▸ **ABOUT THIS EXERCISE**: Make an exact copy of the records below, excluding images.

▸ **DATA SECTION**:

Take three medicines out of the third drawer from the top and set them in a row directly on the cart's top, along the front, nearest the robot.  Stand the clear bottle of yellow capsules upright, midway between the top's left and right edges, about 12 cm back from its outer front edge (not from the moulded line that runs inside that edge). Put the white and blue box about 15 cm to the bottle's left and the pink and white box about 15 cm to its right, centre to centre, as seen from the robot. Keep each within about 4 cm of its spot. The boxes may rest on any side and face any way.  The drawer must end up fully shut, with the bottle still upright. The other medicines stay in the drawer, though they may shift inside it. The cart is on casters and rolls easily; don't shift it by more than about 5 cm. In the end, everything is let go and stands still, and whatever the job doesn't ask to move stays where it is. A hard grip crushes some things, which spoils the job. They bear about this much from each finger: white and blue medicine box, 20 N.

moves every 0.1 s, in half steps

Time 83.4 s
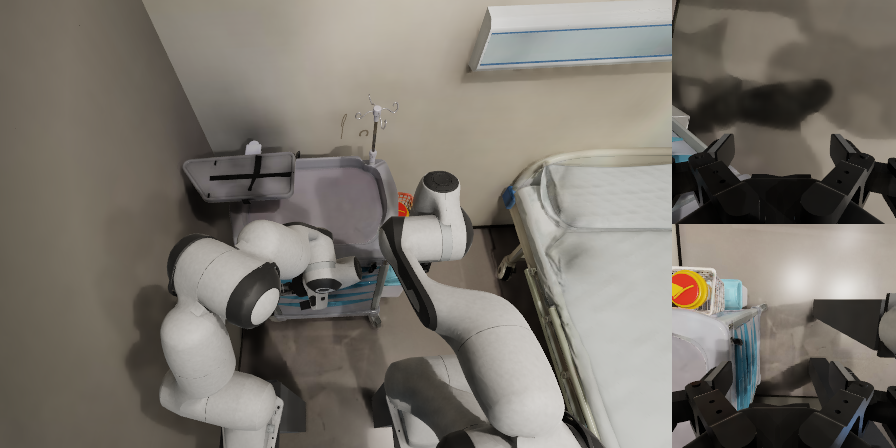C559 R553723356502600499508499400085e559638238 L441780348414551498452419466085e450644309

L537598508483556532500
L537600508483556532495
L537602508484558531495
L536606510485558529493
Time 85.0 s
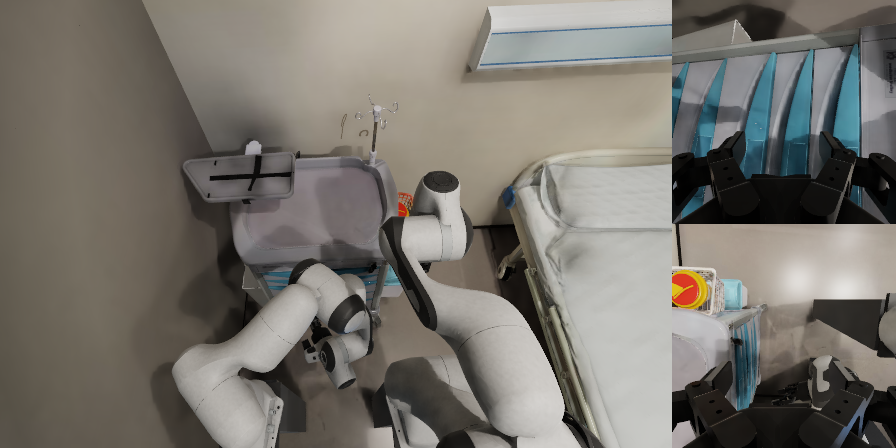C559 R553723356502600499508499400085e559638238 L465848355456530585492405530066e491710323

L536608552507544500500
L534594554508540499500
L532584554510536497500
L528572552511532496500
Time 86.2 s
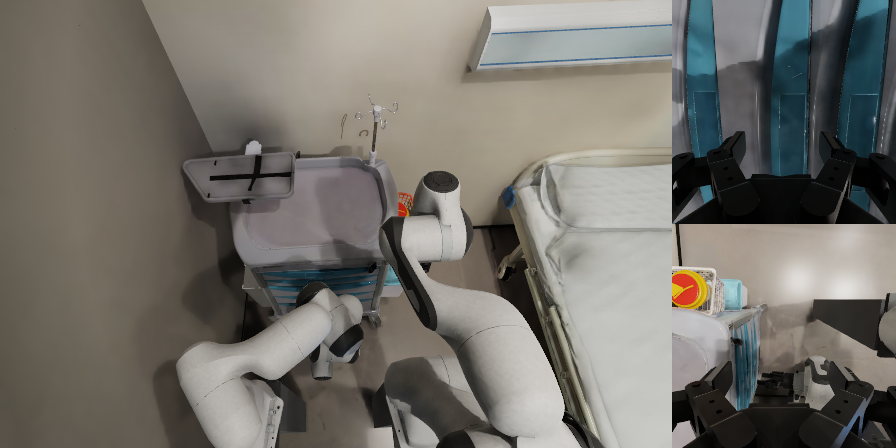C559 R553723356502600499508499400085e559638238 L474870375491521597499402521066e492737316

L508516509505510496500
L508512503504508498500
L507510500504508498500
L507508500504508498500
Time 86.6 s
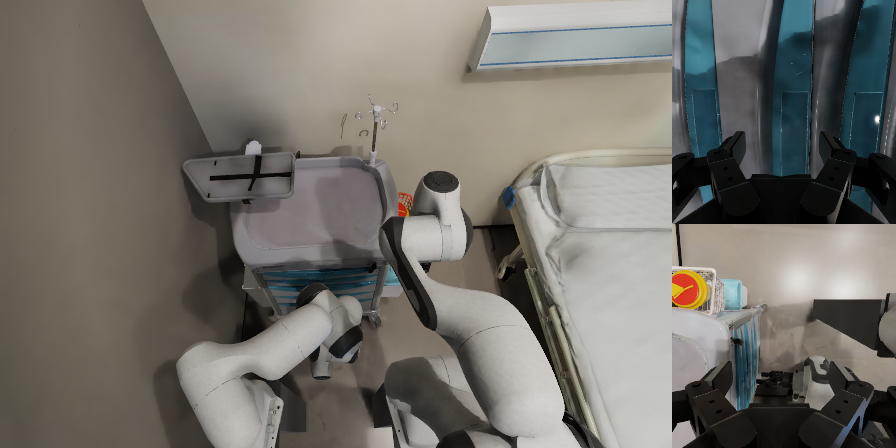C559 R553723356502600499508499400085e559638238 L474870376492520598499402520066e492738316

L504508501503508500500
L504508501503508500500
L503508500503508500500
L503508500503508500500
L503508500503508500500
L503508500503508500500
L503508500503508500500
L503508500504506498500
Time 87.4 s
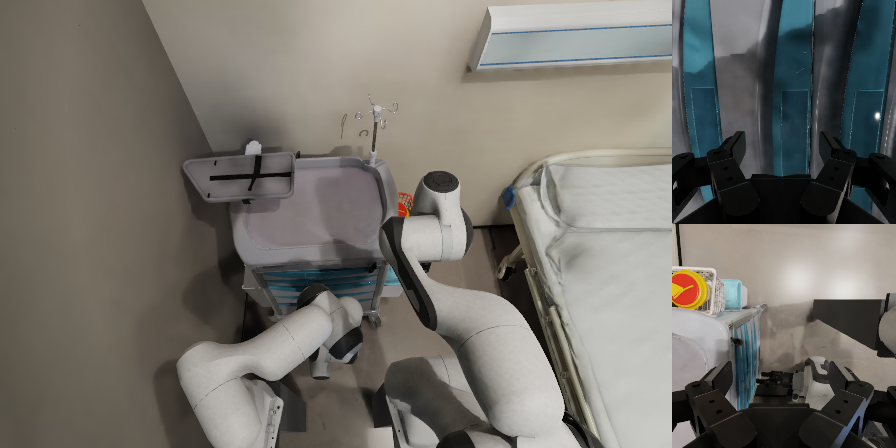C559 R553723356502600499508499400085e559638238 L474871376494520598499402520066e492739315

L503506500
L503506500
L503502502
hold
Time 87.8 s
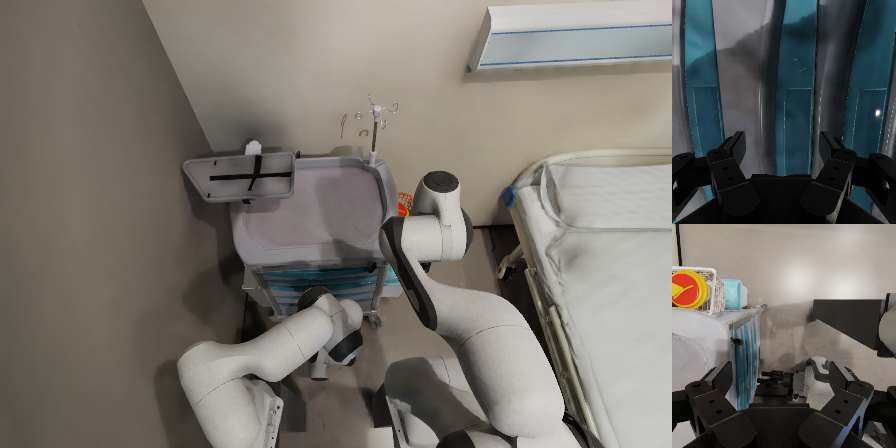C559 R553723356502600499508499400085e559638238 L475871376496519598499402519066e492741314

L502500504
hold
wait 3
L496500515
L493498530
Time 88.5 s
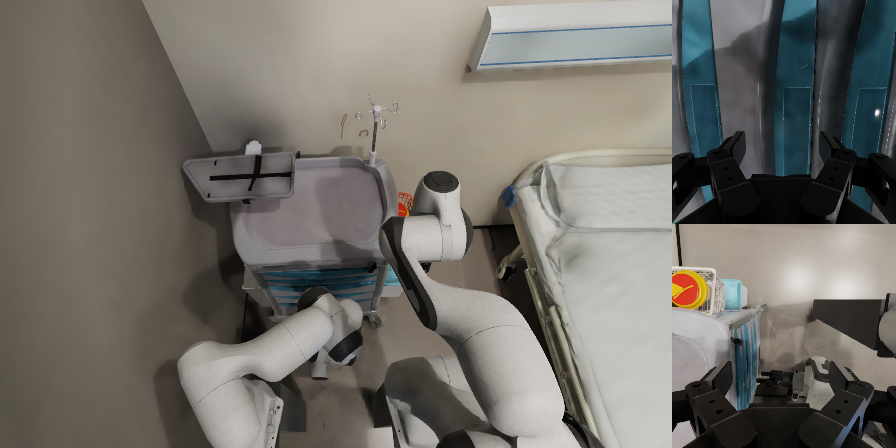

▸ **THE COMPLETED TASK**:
Take three medicines out of the third drawer from the top and set them in a row directly on the cart's top, along the front, nearest the robot.  Stand the clear bottle of yellow capsules upright, midway between the top's left and right edges, about 12 cm back from its outer front edge (not from the moulded line that runs inside that edge). Put the white and blue box about 15 cm to the bottle's left and the pink and white box about 15 cm to its right, centre to centre, as seen from the robot. Keep each within about 4 cm of its spot. The boxes may rest on any side and face any way.  The drawer must end up fully shut, with the bottle still upright. The other medicines stay in the drawer, though they may shift inside it. The cart is on casters and rolls easily; don't shift it by more than about 5 cm. In the end, everything is let go and stands still, and whatever the job doesn't ask to move stays where it is. A hard grip crushes some things, which spoils the job. They bear about this much from each finger: white and blue medicine box, 20 N.

moves every 0.1 s, in half steps

Time 83.4 s
C559 R553723356502600499508499400085e559638238 L441780348414551498452419466085e450644309

L537598508483556532500
L537600508483556532495
L537602508484558531495
L536606510485558529493
Time 85.0 s
C559 R553723356502600499508499400085e559638238 L465848355456530585492405530066e491710323

L536608552507544500500
L534594554508540499500
L532584554510536497500
L528572552511532496500
Time 86.2 s
C559 R553723356502600499508499400085e559638238 L474870375491521597499402521066e492737316

L508516509505510496500
L508512503504508498500
L507510500504508498500
L507508500504508498500
Time 86.6 s
C559 R553723356502600499508499400085e559638238 L474870376492520598499402520066e492738316

L504508501503508500500
L504508501503508500500
L503508500503508500500
L503508500503508500500
L503508500503508500500
L503508500503508500500
L503508500503508500500
L503508500504506498500
Time 87.4 s
C559 R553723356502600499508499400085e559638238 L474871376494520598499402520066e492739315

L503506500
L503506500
L503502502
hold
Time 87.8 s
C559 R553723356502600499508499400085e559638238 L475871376496519598499402519066e492741314

L502500504
hold
wait 3
L496500515
L493498530
Time 88.5 s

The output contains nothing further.